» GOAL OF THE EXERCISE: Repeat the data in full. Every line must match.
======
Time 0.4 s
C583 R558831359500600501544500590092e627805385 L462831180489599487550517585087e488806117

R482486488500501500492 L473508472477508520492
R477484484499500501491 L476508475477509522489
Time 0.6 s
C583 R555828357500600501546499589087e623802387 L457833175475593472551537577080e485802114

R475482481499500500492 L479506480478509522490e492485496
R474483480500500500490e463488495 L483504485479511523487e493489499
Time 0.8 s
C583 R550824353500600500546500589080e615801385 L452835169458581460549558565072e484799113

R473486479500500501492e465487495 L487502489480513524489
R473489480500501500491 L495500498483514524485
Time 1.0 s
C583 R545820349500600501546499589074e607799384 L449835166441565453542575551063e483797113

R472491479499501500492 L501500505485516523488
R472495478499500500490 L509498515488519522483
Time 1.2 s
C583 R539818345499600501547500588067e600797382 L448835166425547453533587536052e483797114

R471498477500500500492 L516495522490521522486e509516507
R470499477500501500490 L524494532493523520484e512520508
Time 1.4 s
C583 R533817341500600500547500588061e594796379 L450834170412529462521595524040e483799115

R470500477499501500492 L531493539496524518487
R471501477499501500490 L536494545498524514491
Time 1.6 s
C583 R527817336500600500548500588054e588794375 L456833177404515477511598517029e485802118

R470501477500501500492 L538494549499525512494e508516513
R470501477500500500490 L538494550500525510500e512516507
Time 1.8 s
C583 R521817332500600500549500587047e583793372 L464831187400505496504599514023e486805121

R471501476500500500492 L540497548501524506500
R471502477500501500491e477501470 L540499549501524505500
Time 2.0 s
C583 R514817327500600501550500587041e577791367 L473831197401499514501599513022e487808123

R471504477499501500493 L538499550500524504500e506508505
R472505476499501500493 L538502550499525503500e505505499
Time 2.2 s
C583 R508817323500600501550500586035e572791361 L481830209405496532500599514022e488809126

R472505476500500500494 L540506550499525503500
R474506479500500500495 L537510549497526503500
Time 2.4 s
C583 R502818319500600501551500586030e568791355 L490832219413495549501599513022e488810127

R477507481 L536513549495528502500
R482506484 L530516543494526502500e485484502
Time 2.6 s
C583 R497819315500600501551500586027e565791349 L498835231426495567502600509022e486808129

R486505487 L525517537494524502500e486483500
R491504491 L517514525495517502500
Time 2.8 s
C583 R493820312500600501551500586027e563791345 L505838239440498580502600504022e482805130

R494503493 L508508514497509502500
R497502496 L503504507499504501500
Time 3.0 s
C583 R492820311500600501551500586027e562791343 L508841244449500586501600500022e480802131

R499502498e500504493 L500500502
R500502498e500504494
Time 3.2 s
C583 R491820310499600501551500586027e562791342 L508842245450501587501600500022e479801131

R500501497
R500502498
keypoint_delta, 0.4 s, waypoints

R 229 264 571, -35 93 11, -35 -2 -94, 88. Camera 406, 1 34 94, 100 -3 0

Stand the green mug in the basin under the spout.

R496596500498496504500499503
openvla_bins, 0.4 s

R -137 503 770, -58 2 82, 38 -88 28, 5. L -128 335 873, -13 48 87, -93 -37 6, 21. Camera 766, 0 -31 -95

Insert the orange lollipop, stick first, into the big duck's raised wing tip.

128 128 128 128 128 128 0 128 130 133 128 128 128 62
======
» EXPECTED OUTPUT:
Time 0.4 s
C583 R558831359500600501544500590092e627805385 L462831180489599487550517585087e488806117

R482486488500501500492 L473508472477508520492
R477484484499500501491 L476508475477509522489
Time 0.6 s
C583 R555828357500600501546499589087e623802387 L457833175475593472551537577080e485802114

R475482481499500500492 L479506480478509522490e492485496
R474483480500500500490e463488495 L483504485479511523487e493489499
Time 0.8 s
C583 R550824353500600500546500589080e615801385 L452835169458581460549558565072e484799113

R473486479500500501492e465487495 L487502489480513524489
R473489480500501500491 L495500498483514524485
Time 1.0 s
C583 R545820349500600501546499589074e607799384 L449835166441565453542575551063e483797113

R472491479499501500492 L501500505485516523488
R472495478499500500490 L509498515488519522483
Time 1.2 s
C583 R539818345499600501547500588067e600797382 L448835166425547453533587536052e483797114

R471498477500500500492 L516495522490521522486e509516507
R470499477500501500490 L524494532493523520484e512520508
Time 1.4 s
C583 R533817341500600500547500588061e594796379 L450834170412529462521595524040e483799115

R470500477499501500492 L531493539496524518487
R471501477499501500490 L536494545498524514491
Time 1.6 s
C583 R527817336500600500548500588054e588794375 L456833177404515477511598517029e485802118

R470501477500501500492 L538494549499525512494e508516513
R470501477500500500490 L538494550500525510500e512516507
Time 1.8 s
C583 R521817332500600500549500587047e583793372 L464831187400505496504599514023e486805121

R471501476500500500492 L540497548501524506500
R471502477500501500491e477501470 L540499549501524505500
Time 2.0 s
C583 R514817327500600501550500587041e577791367 L473831197401499514501599513022e487808123

R471504477499501500493 L538499550500524504500e506508505
R472505476499501500493 L538502550499525503500e505505499
Time 2.2 s
C583 R508817323500600501550500586035e572791361 L481830209405496532500599514022e488809126

R472505476500500500494 L540506550499525503500
R474506479500500500495 L537510549497526503500
Time 2.4 s
C583 R502818319500600501551500586030e568791355 L490832219413495549501599513022e488810127

R477507481 L536513549495528502500
R482506484 L530516543494526502500e485484502
Time 2.6 s
C583 R497819315500600501551500586027e565791349 L498835231426495567502600509022e486808129

R486505487 L525517537494524502500e486483500
R491504491 L517514525495517502500
Time 2.8 s
C583 R493820312500600501551500586027e563791345 L505838239440498580502600504022e482805130

R494503493 L508508514497509502500
R497502496 L503504507499504501500
Time 3.0 s
C583 R492820311500600501551500586027e562791343 L508841244449500586501600500022e480802131

R499502498e500504493 L500500502
R500502498e500504494
Time 3.2 s
C583 R491820310499600501551500586027e562791342 L508842245450501587501600500022e479801131

R500501497
R500502498
keypoint_delta, 0.4 s, waypoints

R 229 264 571, -35 93 11, -35 -2 -94, 88. Camera 406, 1 34 94, 100 -3 0

Stand the green mug in the basin under the spout.

R496596500498496504500499503
openvla_bins, 0.4 s

R -137 503 770, -58 2 82, 38 -88 28, 5. L -128 335 873, -13 48 87, -93 -37 6, 21. Camera 766, 0 -31 -95

Insert the orange lollipop, stick first, into the big duck's raised wing tip.

128 128 128 128 128 128 0 128 130 133 128 128 128 62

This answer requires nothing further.